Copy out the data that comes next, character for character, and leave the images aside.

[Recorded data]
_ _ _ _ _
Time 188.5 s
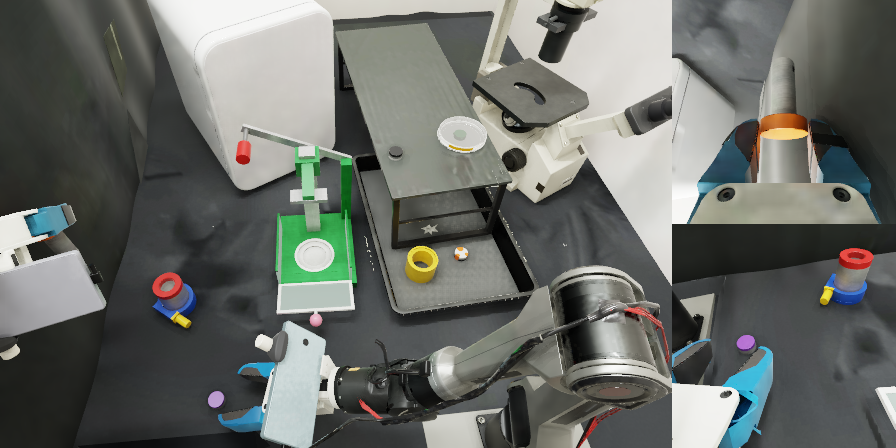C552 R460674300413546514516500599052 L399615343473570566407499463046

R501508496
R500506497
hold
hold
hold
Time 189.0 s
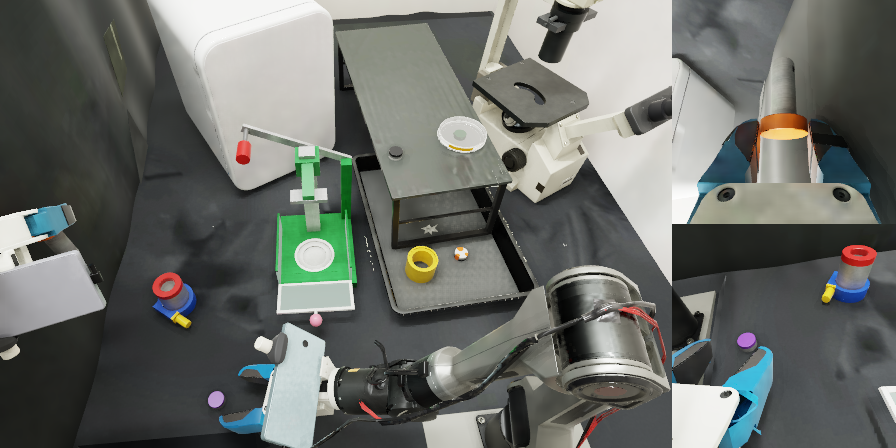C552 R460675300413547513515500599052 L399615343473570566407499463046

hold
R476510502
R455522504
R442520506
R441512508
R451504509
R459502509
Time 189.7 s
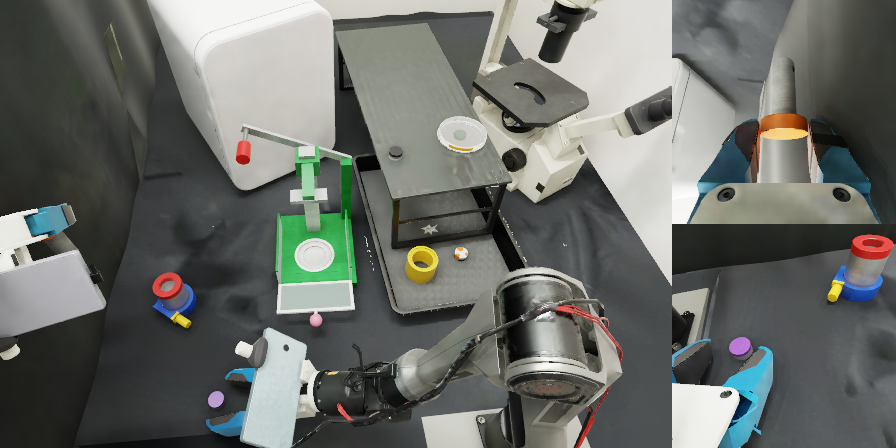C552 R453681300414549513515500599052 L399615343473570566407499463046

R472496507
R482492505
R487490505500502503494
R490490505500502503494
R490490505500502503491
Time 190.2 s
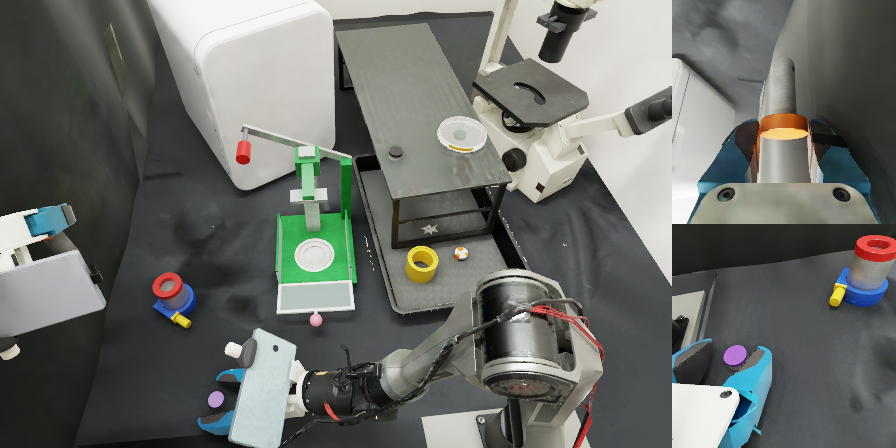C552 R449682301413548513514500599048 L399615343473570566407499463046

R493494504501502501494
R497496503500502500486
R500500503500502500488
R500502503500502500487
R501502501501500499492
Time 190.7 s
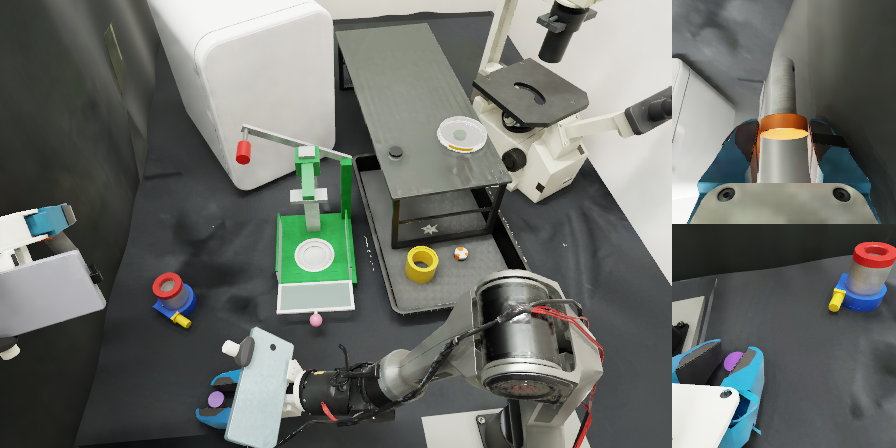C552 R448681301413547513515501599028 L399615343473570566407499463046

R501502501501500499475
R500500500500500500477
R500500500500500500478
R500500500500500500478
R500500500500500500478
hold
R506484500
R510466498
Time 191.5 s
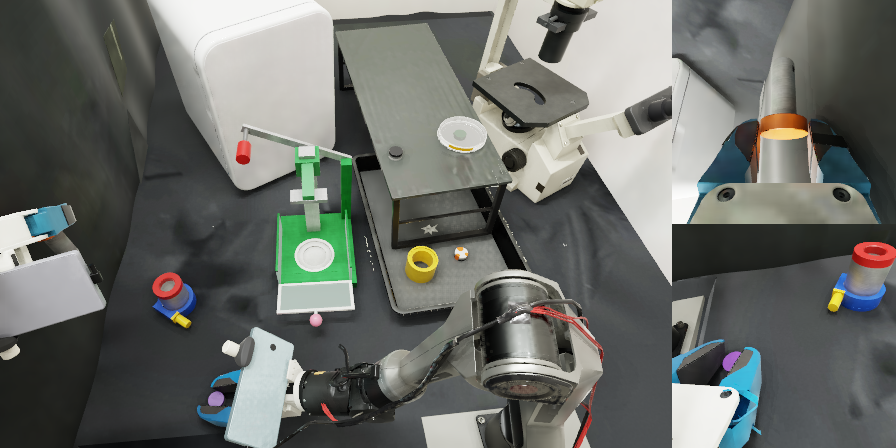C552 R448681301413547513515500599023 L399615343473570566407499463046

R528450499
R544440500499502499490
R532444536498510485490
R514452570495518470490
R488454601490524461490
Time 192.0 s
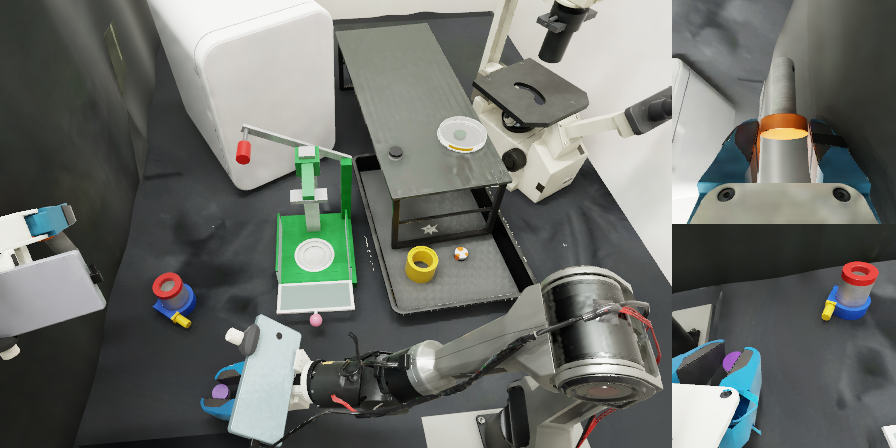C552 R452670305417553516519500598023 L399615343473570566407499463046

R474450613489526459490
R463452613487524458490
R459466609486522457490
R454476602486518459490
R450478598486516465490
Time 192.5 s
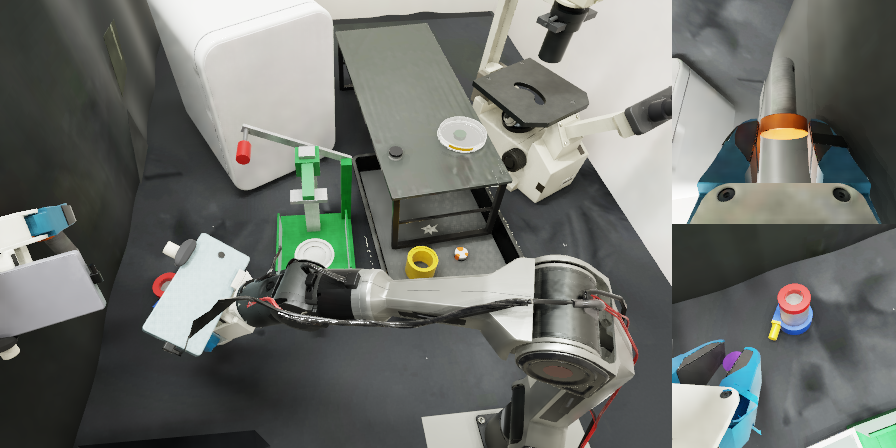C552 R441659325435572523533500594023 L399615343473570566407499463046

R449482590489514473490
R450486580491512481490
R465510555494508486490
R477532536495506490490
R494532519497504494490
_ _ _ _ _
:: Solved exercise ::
Time 188.5 s
C552 R460674300413546514516500599052 L399615343473570566407499463046

R501508496
R500506497
hold
hold
hold
Time 189.0 s
C552 R460675300413547513515500599052 L399615343473570566407499463046

hold
R476510502
R455522504
R442520506
R441512508
R451504509
R459502509
Time 189.7 s
C552 R453681300414549513515500599052 L399615343473570566407499463046

R472496507
R482492505
R487490505500502503494
R490490505500502503494
R490490505500502503491
Time 190.2 s
C552 R449682301413548513514500599048 L399615343473570566407499463046

R493494504501502501494
R497496503500502500486
R500500503500502500488
R500502503500502500487
R501502501501500499492
Time 190.7 s
C552 R448681301413547513515501599028 L399615343473570566407499463046

R501502501501500499475
R500500500500500500477
R500500500500500500478
R500500500500500500478
R500500500500500500478
hold
R506484500
R510466498
Time 191.5 s
C552 R448681301413547513515500599023 L399615343473570566407499463046

R528450499
R544440500499502499490
R532444536498510485490
R514452570495518470490
R488454601490524461490
Time 192.0 s
C552 R452670305417553516519500598023 L399615343473570566407499463046

R474450613489526459490
R463452613487524458490
R459466609486522457490
R454476602486518459490
R450478598486516465490
Time 192.5 s
C552 R441659325435572523533500594023 L399615343473570566407499463046

R449482590489514473490
R450486580491512481490
R465510555494508486490
R477532536495506490490
R494532519497504494490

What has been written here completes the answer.